As we come to the close of 2015, most of us are already thinking about our goals and desires for the year ahead. The best way to achieve a goal is to put a plan in place. If you keep just one New Year’s resolution, make it a promise to put your hard earned money to work to achieve your financial goals.
Financial security now and in the future is a goal shared by everyone. Mainstream media has already made the world aware of the shortfalls in social security, pensions, and retirement savings. In light of this, you’re probably thinking about taking action to protect your financial future, but you don’t know where to start. Really, there are just two key hurdles to overcome: The endless flow of irrelevant and oft-times incorrect information, and your fear of making the wrong decision.
This simple 10-step action plan will get you started and feeling good about achieving your financial goals in 2016 — so you can actually keep this resolution, even if the others don't go so well.
1. Gift yourself: For every dollar you spent on a gift for someone else this holiday season, put a dollar into an envelope marked “me.” At the end of the holiday season, use this money to first set up an emergency fund, and then start investing.
2. Gather: Put all financial and legal documents in a file or box — don’t read them, analyze them, or fret over them. Gather one statement for each bank and brokerage account, insurance policy, student or other loan agreement, mortgage, credit card, will, trust, and digital account. Note the username and password for each online account and keep it safe.
3. Create an emergency fund: Open a separate savings account and deposit three months of required expenses into it for emergencies. Do not use this account to pay bills, take a vacation, or make spontaneous purchases, and do not invest the funds. This account should remain liquid to pay living expenses in case of a job loss or other emergency.
4. Invest: Take the balance of that “gift envelope” you created, as well as any year-end bonus and monetary gifts, and start investing. Select low-cost diversified funds. A trusted financial advisor will help you choose investments to achieve your financial goals.
5. Find money: Many women think they do not have enough money to start investing. This is a falsity — the smallest amount of money invested early has great opportunity for growth. One less cocktail or latte quickly adds up to invest for the future with little impact on the quality of your current life.

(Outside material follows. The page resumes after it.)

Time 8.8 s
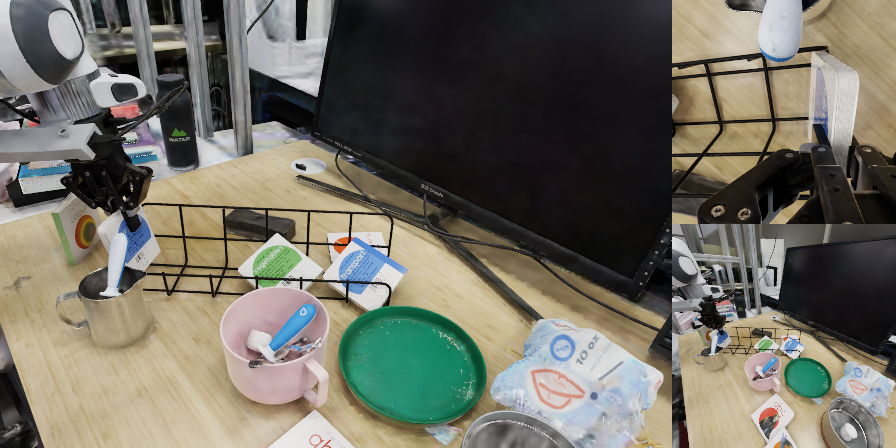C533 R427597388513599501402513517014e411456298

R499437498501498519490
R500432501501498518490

6. Identify and fund investing goals: Identify your goals — perhaps you want to seed a business, fund a child’s college education, or retire abroad — and then allocate your investments to achieve each goal.

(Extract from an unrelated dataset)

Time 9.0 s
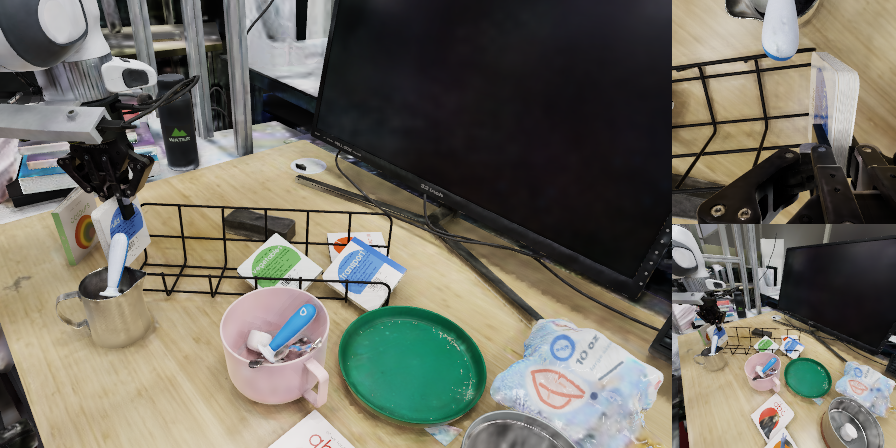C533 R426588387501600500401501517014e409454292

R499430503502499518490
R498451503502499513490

7. Automate saving and investing: Set up automatic contributions to your savings and investment accounts so you don’t have to remember to deal with it each month.
8. Create a digital estate plan: Identify accounts, usernames and passwords, and the person you want to be responsible in the event of your death. Store the information in a safe place.
9. Create an estate plan: Rich or poor, you need a plan. A plan defines how your assets are divided, as well as who cares for your children and makes your medical decisions, in the event of your death or incapacity. If you do not put a plan in place, the law and courts will decide for you.
10. Find a Financial Partner: Your financial needs and goals will change as you transition through your life. Find a wealth advisor you can partner with so your plan is always one step ahead of where you want to go.